The heating elements R are grouped into printing blocks corresponding to print areas, and each of the printing blocks are separately controlled. In the present embodiment, the heating elements R are grouped into four printing blocks each including 160 heating elements: heating elements R1-R160, heating elements R161-R320, heating elements R321-R480, and heating elements R481-R640. The number of heating elements and printing blocks are not limited to this example.
The MCU 10 is an example of a controller. The MCU 10 sets energy values representing the amounts of energy applied to each of the heating elements R based on the gradation levels of an image to be printed, and sends various signals to the shift register 14, the latch register 16, and the ICs. The shift register 14, the latch register 16, the ICs, and the power supply 17 constitute an energy applier for applying energy to the heating elements R.
The MCU 10 generates a DI signal for controlling the heating elements R based on image data input to the thermal printer 100 and a gradation table stored in the RAM 11, and sends the generated DI signal to the shift register 14 via a clock synchronous serial communication. Also, after transmitting the DI signal for one print line to the shift register 14, the MCU 10 sends a /LAT signal to the latch register 16 to cause the latch register 16 to latch data in the shift register 14.
The RAM 11 is an example of a memory, and stores a gradation table that contains energy values corresponding to gradation levels.
The shift register 14 stores 640-bit data, and includes data areas corresponding to the heating elements R. Each bit of the shift register 14 corresponds to one of the heating elements R1-R640. For example, bit 0 corresponds to the heating element R1, and bit 639 corresponds to the heating element R640. The data stored in the shift register 14 is used to control the corresponding heating elements R1-R640. When a bit is 1, the corresponding heating element is turned on; and when a bit is 0, the corresponding heating element is turned off.
Similarly to the shift register 14, the latch register 16 includes data areas corresponding to the heating elements R. The latch register 16 receives the /LAT signal from the MCU 10, and latches signals sent from the shift register 14. The signals latched by the latch register 16 are input to input terminals of the ICs.
Each of the ICs corresponds to and is connected to one of the heating elements R1-R640, respectively. Each of the ICs is turned on and off by an STB signal. When an IC receives a signal indicating 1 from the latch register 16 and receives an STB signal from the MCU 10, the IC supplies power to the corresponding heating element. Power is supplied to the heating element while the corresponding IC is ON. The power-supply period of each heating element is controlled by a period in which the STB signal is on. The amount of energy supplied to a heating element increases as the power-supply period increases.
The MCU 10 sends an STB signal for each of the printing blocks. In the present embodiment, the MCU 10 sends an STB1 signal to the ICs 1-160, an STB2 signal to the ICs 161-320, an STB3 signal to the ICs 321-480, and an STB4 signal to the ICs 481-640, to separately control each of the printing blocks.
The power supply 17 is connected to the heating elements R, and applies a voltage V to the heating elements R. The MCU 10 obtains the voltage V applied by the power supply 17 to the heating elements R based on a voltage Vin obtained by the voltage dividing circuit 18 by dividing the voltage V. The thermistor 12 is an example of a temperature detector, and measures a temperature of the thermal head where the heating elements R are provided, and sends a measurement T of the temperature to the MCU 10.

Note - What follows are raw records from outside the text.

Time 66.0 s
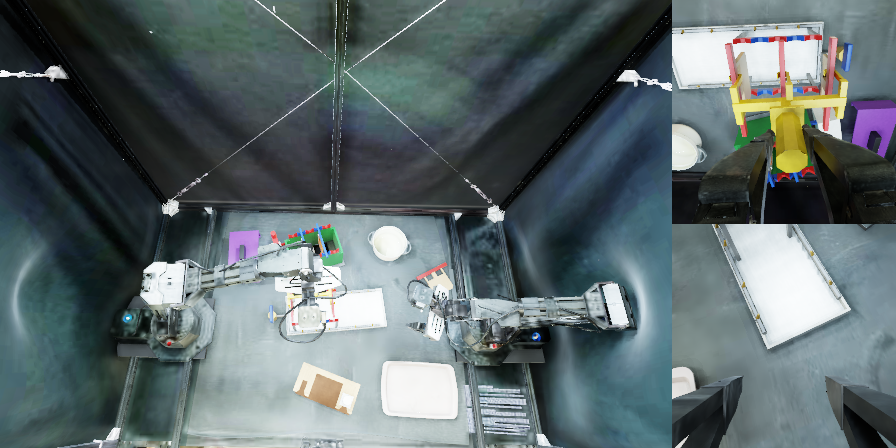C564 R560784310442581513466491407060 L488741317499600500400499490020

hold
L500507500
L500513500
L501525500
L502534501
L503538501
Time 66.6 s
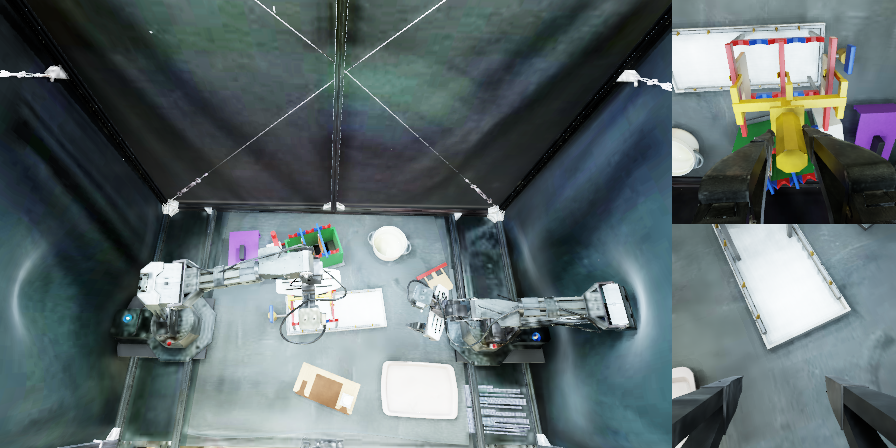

A gradation table for controlling the energy applied to the heating elements R is described.
To reproduce smooth gradations of an image, a grayscale between white and black is divided based on reflectances. As illustrated by FIG. 2, the reflectance is proportional to the dot area ratio. The relationship between the dot area ratio and the optical density is represented by a Murray-Davies equation. When D₀ indicates the density of paper, D_s indicates a saturation density, and Dt indicates a printed-area density, dot area ratio A is represented by a formula (1) below. $A [%] = 100 \times \frac{(1 - 10^{- (D_{t} - D_{0})})}{(1 - 10^{- (D_{s} - D_{0})})}$
In the present embodiment, gradation levels are determined based on a relationship between the energy applied to the heating elements and the dot area ratio of an image such that changes or differences in the dot area ratio between the gradation levels become substantially the same, and energy values corresponding to the gradation levels are set. FIG. 3 is an example of 16 gradation levels obtained by dividing a range between a dot area ratio of 0% (white) and a dot area ratio of 100% (black) into 15 equal parts, and illustrates energy values corresponding to the gradation levels.

FIG. 4 is a graph illustrating an exemplary relationship between 16 gradation levels and energy values derived from FIG. 3. In FIG. 4, an energy value of 100% corresponds to the energy value at the dot area ratio of 100% (the maximum gradation level) in FIG. 3. In the thermal printer 100, energy values representing the amounts of energy applied to the heating elements are determined for respective gradation levels based on the relationship between the dot area ratio of an image and the applied energy, and the determined energy values are stored in the RAM 11 as a gradation table. Table 1 is an example of the gradation table.

TABLE 1

GRADATION LEVEL	ENERGY
0	0.0%
1	25.9%
2	31.3%
3	35.3%
4	38.8%
5	42.0%
6	45.2%
7	48.4%
8	51.7%
9	55.1%
10	58.9%
11	63.3%
12	68.4%
13	74.8%
14	83.7%
15	100.0%

Storing energy values for respective gradation levels in advance as a gradation table eliminates the need to calculate an energy value corresponding to a desired gradation level during a printing process based on a relationship between gradation levels and energy values.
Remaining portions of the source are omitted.